O jornal Fígaro cita o coletivo feminista de extrema-direita Némésis, que relatou que o militante de 23 anos foi espancado por ‘antifas’ — elementos antifascistas radicais de extrema-esquerda —, tendo sofrido uma hemorragia cerebral. O risco de vida foi confirmado à imprensa francesa pela família do jovem, enquanto o Ministério Público de Lyon admitiu que o estado clínico é grave.

A conferência de Rima Hassan teve lugar no Instituto de Estudos Políticos (IEP) de Lyon, local ao qual acorreram várias militantes do coletivo Némesis para exibir uma faixa de protesto contra a presença da eurodeputada. “Islamo-esquerdistas fora das nossas faculdades“, lia-se na tarja.
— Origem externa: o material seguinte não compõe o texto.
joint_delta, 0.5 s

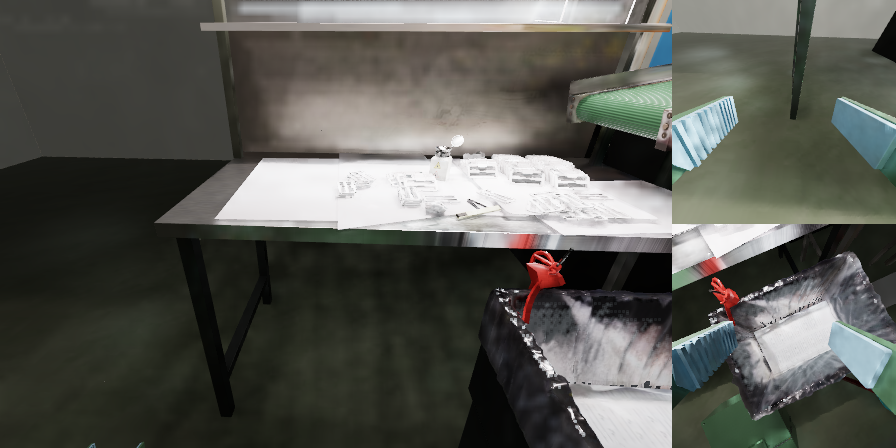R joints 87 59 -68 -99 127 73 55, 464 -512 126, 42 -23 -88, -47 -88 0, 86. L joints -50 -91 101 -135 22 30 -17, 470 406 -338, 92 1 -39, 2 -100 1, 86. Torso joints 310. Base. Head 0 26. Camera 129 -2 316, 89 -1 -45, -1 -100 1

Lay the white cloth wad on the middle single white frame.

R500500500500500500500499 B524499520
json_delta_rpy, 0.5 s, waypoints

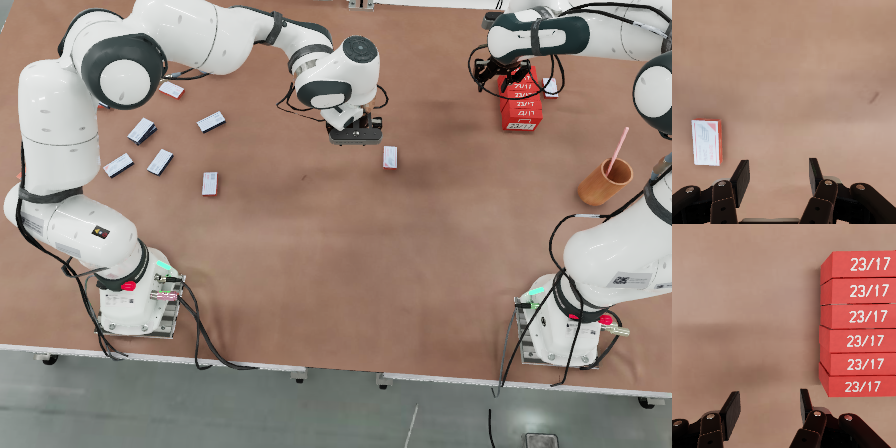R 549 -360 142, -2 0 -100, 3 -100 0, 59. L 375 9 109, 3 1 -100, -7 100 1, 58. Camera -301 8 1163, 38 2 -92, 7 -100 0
Alice Cordier, diretora do Némésis, explicou ao jornal gaulês o contexto que precedeu as agressões.

“Foi uma ação organizada pela nossa filial de Lyon, cinco ou seis raparigas estavam presentes e homens voluntários posicionaram-se um pouco mais longe, prontos para intervir e garantir a ordem se as militantes fossem atacadas”, referiu.

Fonte policial citada no artigo indica que se registaram confrontos envolvendo perto de 50 pessoas, mas que acabaram por não condicionar a conferência de Rima Hassan no interior da instituição. Nesse período inicial, uma jovem de 19 anos do coletivo terá sido “arrastada pelo chão e estrangulada”. Posteriormente, o jovem de 23 anos, identificado como Quentin, que estaria a garantir a segurança das militantes do Némésis nas imediações, acabou também por ser agredido com um outro amigo quando deixavam o local.

Numa rua mais afastada, Quentin terá sido atirado ao chão e pontapeado, tendo sofrido lesões na cabeça. O amigo, que sofreu menos ferimentos, ajudou-o a erguer-se e tentaram regressar a casa, até que Quentin ficou inconsciente e teve de ser levado de urgência para o hospital.

“Levou uma forte pancada na cabeça; quando se levantou, tinha uma espécie de bolsa de sangue na cabeça. Os bombeiros tentaram reanimá-lo. Ele encontra-se agora em estado de morte cerebral”, frisou Alice Cordier.

Por sua vez o Ministério Público de Lyon adiantou, segundo a BFMTV, que “foi imediatamente aberta uma investigação (…) por violência agravada” e que tentará apurar-se “o contexto e as circunstâncias destes factos”.

https://twitter.com/RimaHas/status/2022352277210558942

Entretanto, Rima Hassan já veio manifestar através das redes sociais o seu repúdio pelo episódio de violência registado no exterior do local onde realizou uma conferência e defendeu uma investigação profunda aos “factos extremamente graves e inaceitáveis” ocorridos na última noite em Lyon.

Fiquei horrorizada ao saber dos acontecimentos envolvendo o jovem Quentin, que se encontra entre a vida e a morte após um confronto ocorrido ontem em Lyon entre militantes antifascistas e militantes identitários, presentes ao lado do coletivo de extrema-direita Némésis, que vieram perturbar a conferência para a qual fui convidada a participar pelos estudantes”, lê-se na publicação efetuada na rede social X.

“Em todas as minhas viagens, o único serviço de segurança com o qual colaboro e que me acompanha é o da França Insubmissa, que nunca recorre à violência e que não está, de forma alguma, envolvido nestes confrontos. Uma investigação deve esclarecer as circunstâncias desses factos extremamente graves e inaceitáveis, que condeno veementemente. Os responsáveis por essa violência devem prestar contas o mais rápido possível para que seja feita justiça”, concluiu.